An equality that is nourished by diversity, which was also the thread that tied together those distinguished with the Gold Medals: the journalist and director of Cadena Ser in Andalusia, Antonio Yélamo; the actress Belén Cuesta, the singer José Domínguez Muñoz, The Goatherd, the former president of the Seville Provincial Council, Fernando Rodríguez Villalobos; the members of the Women’s Team that won the World Cup in Australia and New Zealand, Olga Carmona and Irene Guerrero; the embroiderer Francisco Cabrera, Paquili, and the former Secretary of State for Social Affairs, Amalia Gómez. Also recognized were entities such as Publicaciones del Sur, in its 35th anniversary, the Spanish Confederation of People with Physical and Organic Disabilities (Cocemfe), the Padre Leonardo Castilo foundation, the Oleand Manzanilla Olive cooperative, the Teatro Atalaya-TNT theater company, and the National Police in Seville.

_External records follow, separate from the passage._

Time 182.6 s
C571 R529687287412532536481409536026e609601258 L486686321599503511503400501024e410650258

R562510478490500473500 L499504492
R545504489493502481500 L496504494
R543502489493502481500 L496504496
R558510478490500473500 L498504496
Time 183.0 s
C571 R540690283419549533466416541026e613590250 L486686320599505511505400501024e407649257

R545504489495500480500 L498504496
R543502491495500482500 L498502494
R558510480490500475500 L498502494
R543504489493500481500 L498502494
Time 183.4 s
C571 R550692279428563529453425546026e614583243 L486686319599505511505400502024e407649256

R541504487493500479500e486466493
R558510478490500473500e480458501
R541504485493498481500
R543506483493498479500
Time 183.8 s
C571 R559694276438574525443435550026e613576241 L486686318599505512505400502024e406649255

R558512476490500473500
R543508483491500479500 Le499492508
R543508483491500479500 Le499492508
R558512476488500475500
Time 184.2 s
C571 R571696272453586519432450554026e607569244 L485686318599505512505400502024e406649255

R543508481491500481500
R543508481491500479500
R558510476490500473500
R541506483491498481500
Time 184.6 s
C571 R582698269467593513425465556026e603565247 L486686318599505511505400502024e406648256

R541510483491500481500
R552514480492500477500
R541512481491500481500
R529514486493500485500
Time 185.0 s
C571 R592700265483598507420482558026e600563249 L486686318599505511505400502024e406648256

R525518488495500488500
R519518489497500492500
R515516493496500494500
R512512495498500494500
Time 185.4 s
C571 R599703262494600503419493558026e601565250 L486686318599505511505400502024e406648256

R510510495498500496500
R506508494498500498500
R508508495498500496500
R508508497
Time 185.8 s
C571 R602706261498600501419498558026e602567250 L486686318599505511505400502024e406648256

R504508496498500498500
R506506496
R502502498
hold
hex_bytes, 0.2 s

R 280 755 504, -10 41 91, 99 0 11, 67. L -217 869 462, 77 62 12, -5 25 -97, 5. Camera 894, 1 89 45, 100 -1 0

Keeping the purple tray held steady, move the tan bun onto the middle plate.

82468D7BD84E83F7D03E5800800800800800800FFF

“We are a province proud of itself. We are open people, who have built a universal Seville, recognized inside and also outside,” said the president of the Provincial Council, later referring to the winners: “You are the mirror in which to look, an example to follow.” “Medals have to be a point of motivation, but they cannot serve as a source of complacency,” he warned.

And along those lines, Fernández also appealed to “nonconformity” as a stimulus for the province. “Let’s be nonconformists, let’s all face the future together from nonconformity. From the demands for Seville to be better.”

The speech of the president of the Seville Provincial Council closed the event. The last end of a ball that its drivers were unraveling with humor and impudence, Cristina Almazan and Álex O’Dogherty, the masters of ceremony of a gala that for the first time was held outside the institution’s headquarters and that was also open to all Sevillians, whom the presenters challenged and also made protagonists.